Out of all the tools that are employed for estate planning, there is hardly any which is as widely misunderstood as living trusts. There are many myths that are floating around related to living trusts because of which people refrain from using this particular instrument of wealth distribution.
If you too have heard a negative point about living trusts it is possible that it is one of the many myths that have been accepted without question. Before you proceed with securing the future of your loved ones you should be given proper information relating to Living Trusts.
In this post we take you through what is a living trust, advantages of a living trust and also which are the common myths surrounding Living Trusts:
What is a Living Trust?
A living trust makes it possible for the testator to give a trustee complete control over the estate after his or her death. The appointment of a trustee is made by the testator while he or she is still alive. Directions are given to the trustee regarding how to distribute wealth after the testator’s death.
Myth 1
Only the Wealthy Create Living Trusts
A common misconception regarding Living Trusts is that only those who are wealthy are eligible to form a Living Trust in their Will.
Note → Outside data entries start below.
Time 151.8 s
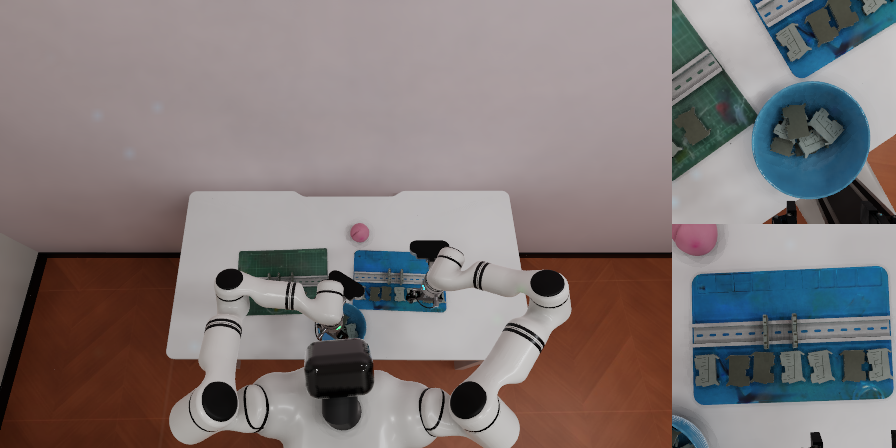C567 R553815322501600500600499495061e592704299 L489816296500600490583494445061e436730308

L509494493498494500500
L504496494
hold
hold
While it is true that it is mostly the rich and wealthy that creates Living Trusts, it doesn’t mean that people belonging to average income groups cannot form a Living Trust. Many people who do not exactly qualify as wealthy have started setting up Living Trusts owing to the many advantages that it offers.
Myth 2
They only Benefit Beneficiaries, not the Testators
Most people form Living trusts in their Will to ensure that their legacy is distributed quickly and in a hassle-free manner amongst the beneficiaries. But a living trust can also be helpful in the event of a testator becoming incapacitated during his or her lifetime.
Having a Living trust in place ensures that the testator’s loved ones do not have to put up with any inconvenience after the estate owner has become incapable of managing his or her affairs.
Myth 3
Placing funds in a trust locks them
A common misconception that most people have about Living Trusts is that by transferring assets into a living trust, they will not have access to their own assets. On the contrary, a testator can make the assets secured by a Living Trust accessible to any person who they would like to give access to, including themselves.
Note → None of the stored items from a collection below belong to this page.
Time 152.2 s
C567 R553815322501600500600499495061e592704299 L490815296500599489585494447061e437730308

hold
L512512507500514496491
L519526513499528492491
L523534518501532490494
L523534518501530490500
Just like any gift that you leave behind in your Will, it is you who gets to decide who should benefit from the assets which have been placed in the Living Trust. It is also possible to make the assets inaccessible to certain individuals by clearly specifying the same in your Will.
Myth 4
It is expensive or complicated
It is completely false that creating a Living Trust can be a costly or a complicated procedure. Living Trusts can be easily created with the help of online forms which can be found on websites which also allow us to download a free Will template.
While it is true that there is an upfront cost involved in setting up a Living Trust, it is negligible compared to the benefits that it offers. In the long run the benefits outweigh the upfront costs making Living Trust a good option for leaving behind a legacy.
Preparing to Set up a Living Trust
If the above points have convinced you that setting up a Living Trust may not be such a bad idea after all, you should take a look at the points given below in order to ensure that you set it up in the right manner:
- You must include every asset that you own as well as every debt that you owe.
- You should also assign beneficiaries to each asset that you have included in the Living Trust.
- You should appoint an executor who takes charge of the Trust should you become incapacitated or die.
- If there are minor children involved you should make provisions to safeguard their assets until they attain the necessary age. It is usually achieved by appointing a financial and physical guardian.
If you are still of the opinion that a living trust is not a feasible option, you should certainly write a Will in order to ensure that your assets do not get distributed according to intestacy laws and against your wishes.